Confirmed: Loretta Lynch First African-American U.S. Attorney General

imgresSenate finally voted to confirm Loretta Lynch. The 56-43 vote makes 55-year old Lynch, the first African-American female attorney general in U.S. history.

Obama nominated Lynch to replace Attorney General Eric Holder in November and her nomination cleared the Senate Judiciary Committee in February. Still, she waited longer than the seven most recent U.S. attorneys general combined for a vote on the Senate floor, after Majority Leader Mitch McConnell insisted on first finishing work on an unrelated bill.

Loretta Lynch’s father, Lorenzo A. Lynch, was in the Senate gallery watching when the historic vote took place confirming her daughter as the first African American female attorney general.

“The good guys won. That’s what has happened in this country all along,” Lorenzo Lynch told reporters. “Even during slavery. Levi Coffin was a founder of the Underground Railroad. Even during slavery. A white man fought against slavery. So all over this land good folks have stood in the right lane, in the right path.”

Born in Greensboro, North Carolina, Lynch grew up 60 miles east of Durham, North Carolina.

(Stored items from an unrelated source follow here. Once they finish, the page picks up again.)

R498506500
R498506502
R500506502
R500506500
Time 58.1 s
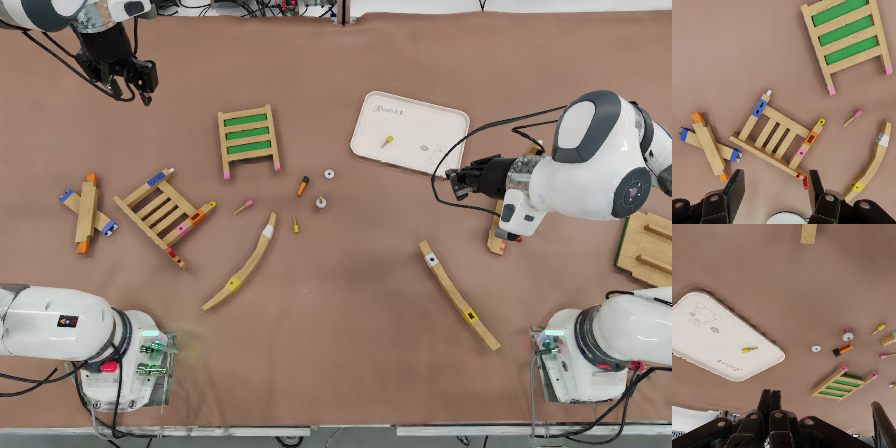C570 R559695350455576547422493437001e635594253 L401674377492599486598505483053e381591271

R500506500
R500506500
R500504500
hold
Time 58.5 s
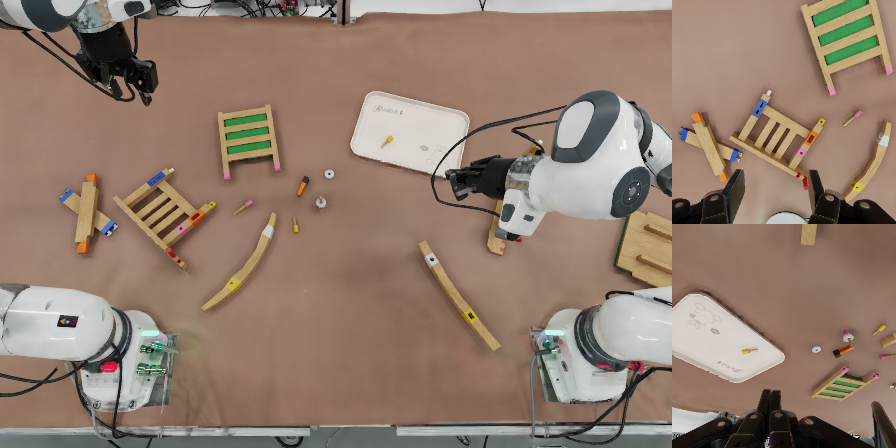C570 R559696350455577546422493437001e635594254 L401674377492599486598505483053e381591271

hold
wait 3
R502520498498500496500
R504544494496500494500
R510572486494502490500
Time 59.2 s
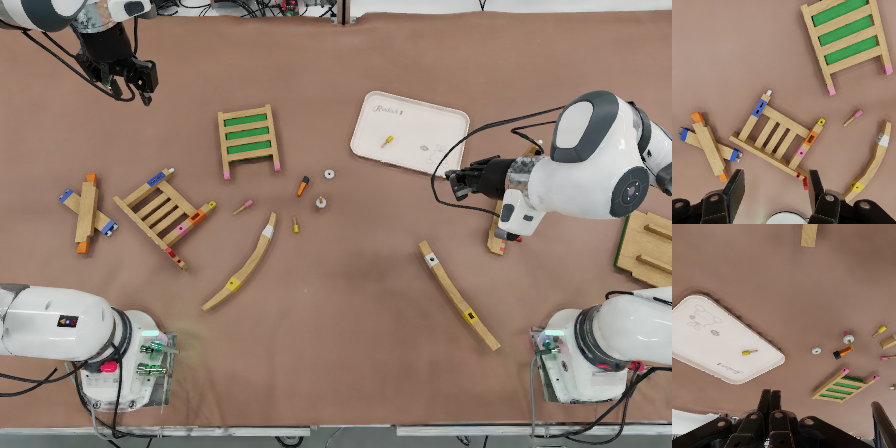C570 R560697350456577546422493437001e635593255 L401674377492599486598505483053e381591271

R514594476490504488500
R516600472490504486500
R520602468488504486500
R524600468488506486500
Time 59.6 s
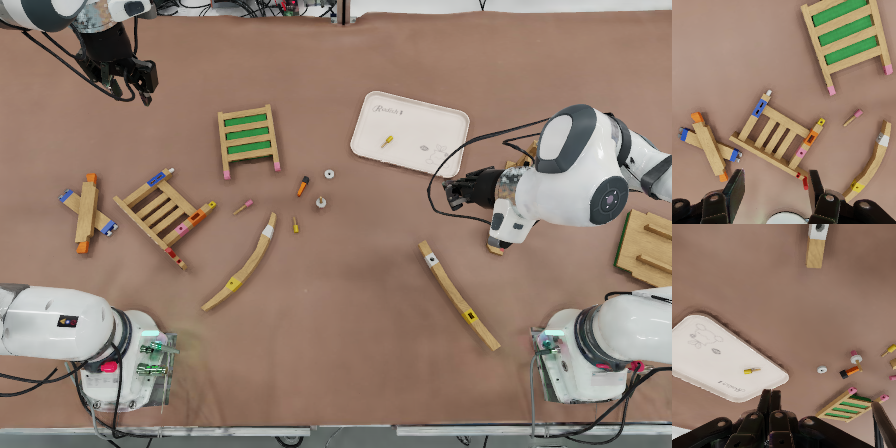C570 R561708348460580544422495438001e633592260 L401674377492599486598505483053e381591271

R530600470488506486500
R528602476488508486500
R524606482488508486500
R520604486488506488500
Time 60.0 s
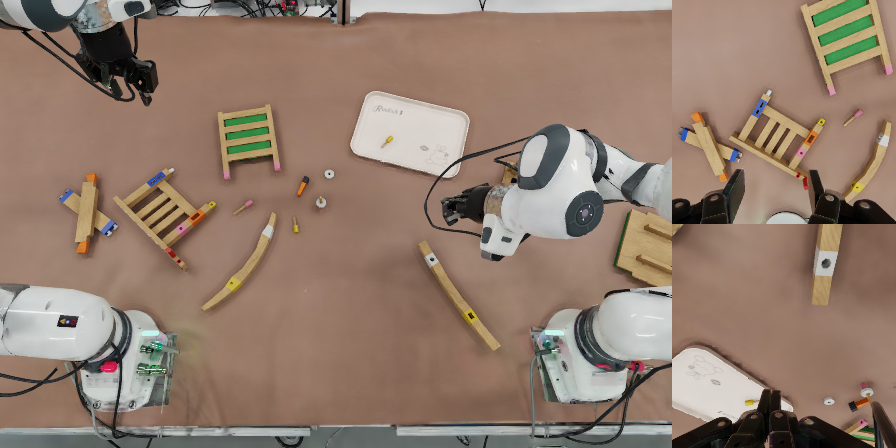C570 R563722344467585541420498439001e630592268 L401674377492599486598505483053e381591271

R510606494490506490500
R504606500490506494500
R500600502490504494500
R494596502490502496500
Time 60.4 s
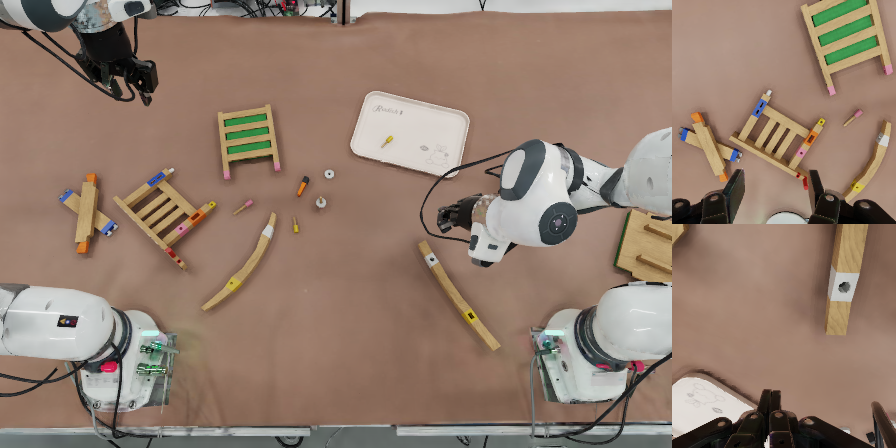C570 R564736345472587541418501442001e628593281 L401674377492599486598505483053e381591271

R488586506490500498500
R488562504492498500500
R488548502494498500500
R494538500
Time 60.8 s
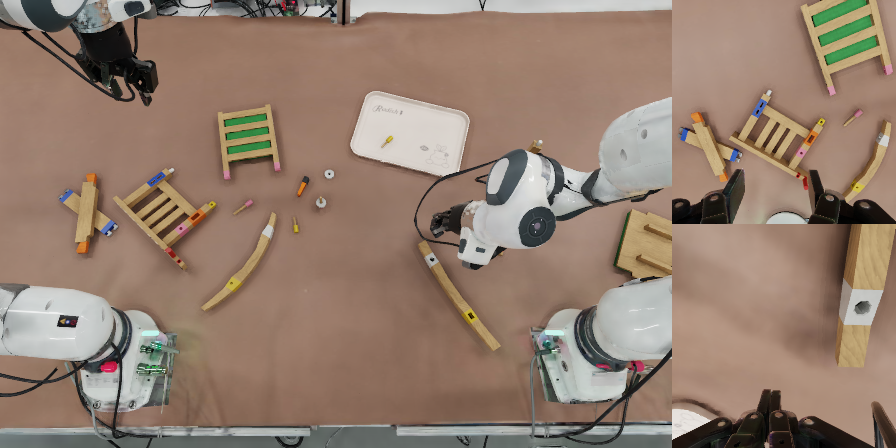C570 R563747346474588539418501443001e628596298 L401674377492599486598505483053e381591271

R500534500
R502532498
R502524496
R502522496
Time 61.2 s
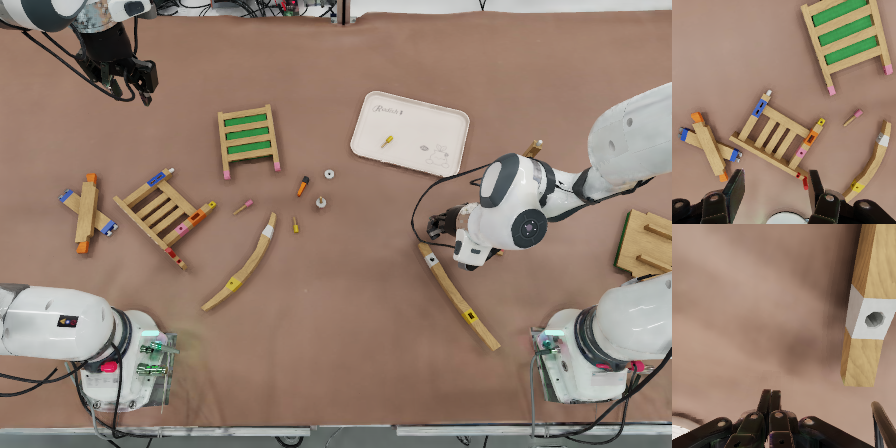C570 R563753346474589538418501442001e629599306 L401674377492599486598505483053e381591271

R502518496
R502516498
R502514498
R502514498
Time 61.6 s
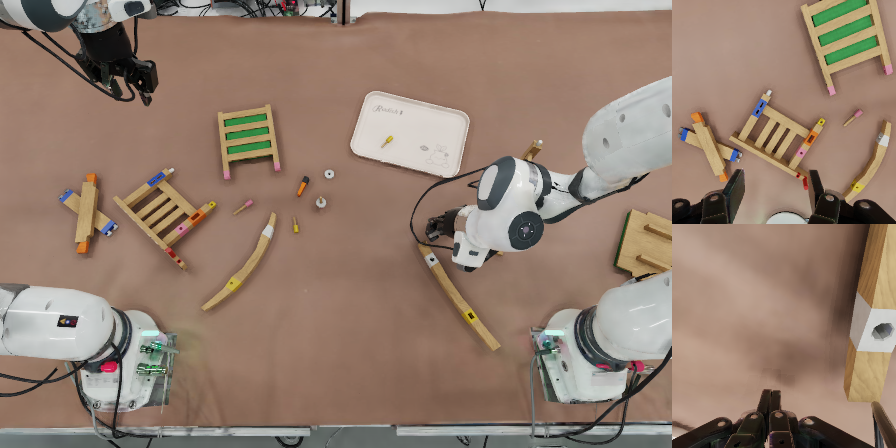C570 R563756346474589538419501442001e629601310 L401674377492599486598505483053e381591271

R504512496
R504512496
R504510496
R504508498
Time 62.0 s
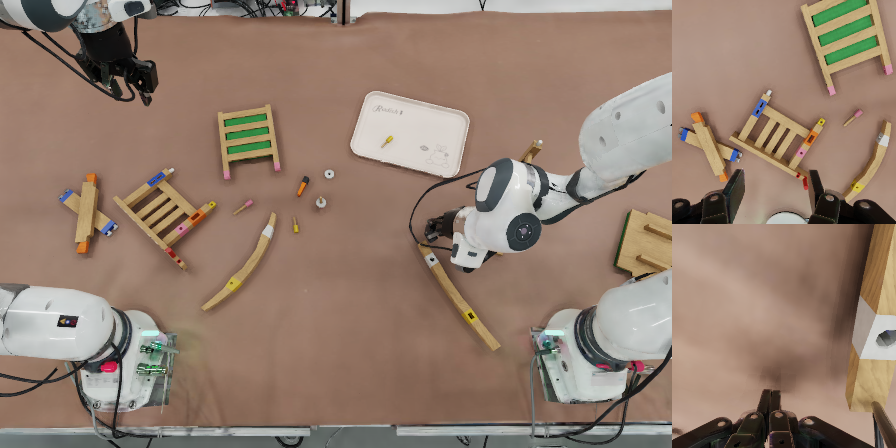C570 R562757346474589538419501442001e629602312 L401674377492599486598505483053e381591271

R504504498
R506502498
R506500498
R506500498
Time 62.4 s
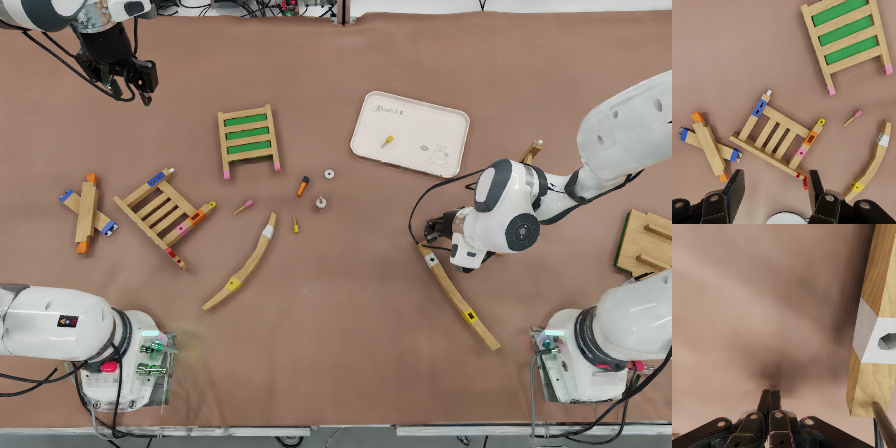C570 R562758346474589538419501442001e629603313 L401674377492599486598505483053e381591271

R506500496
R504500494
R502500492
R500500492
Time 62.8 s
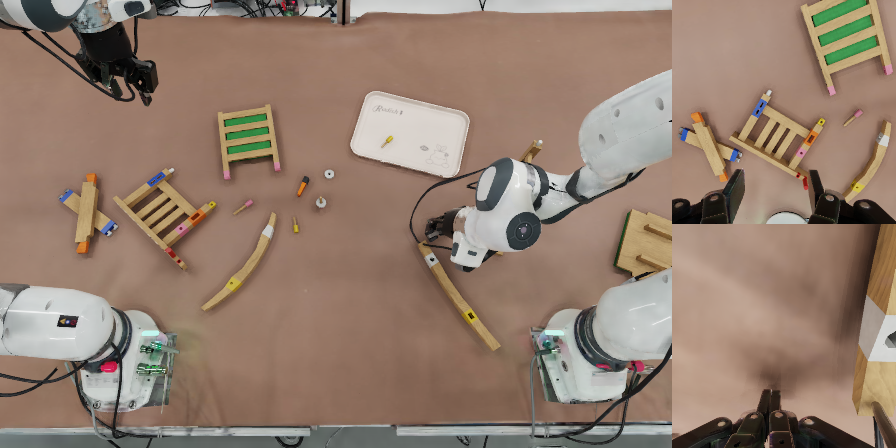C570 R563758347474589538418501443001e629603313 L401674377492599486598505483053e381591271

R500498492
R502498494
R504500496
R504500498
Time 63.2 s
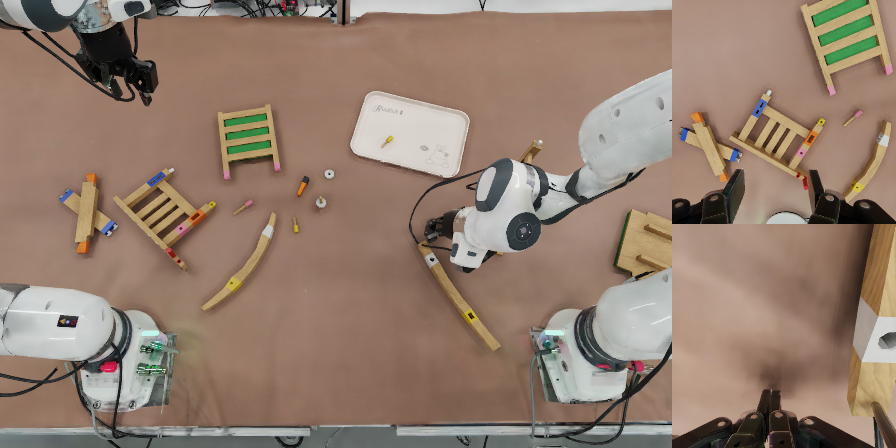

Her father was a fourth-generation Baptist minister; her mother, an English teacher and school librarian. As a child, Lynch rode on her father’s shoulders to his church, which served a meeting place for students organizing anti-segregation boycotts in the early 1960s, she told the Judiciary panel at her January confirmation hearing. Lynch graduated from earning a BA in English and American Literature from Harvard College and a Juris Doctor from Harvard Law School in 1981.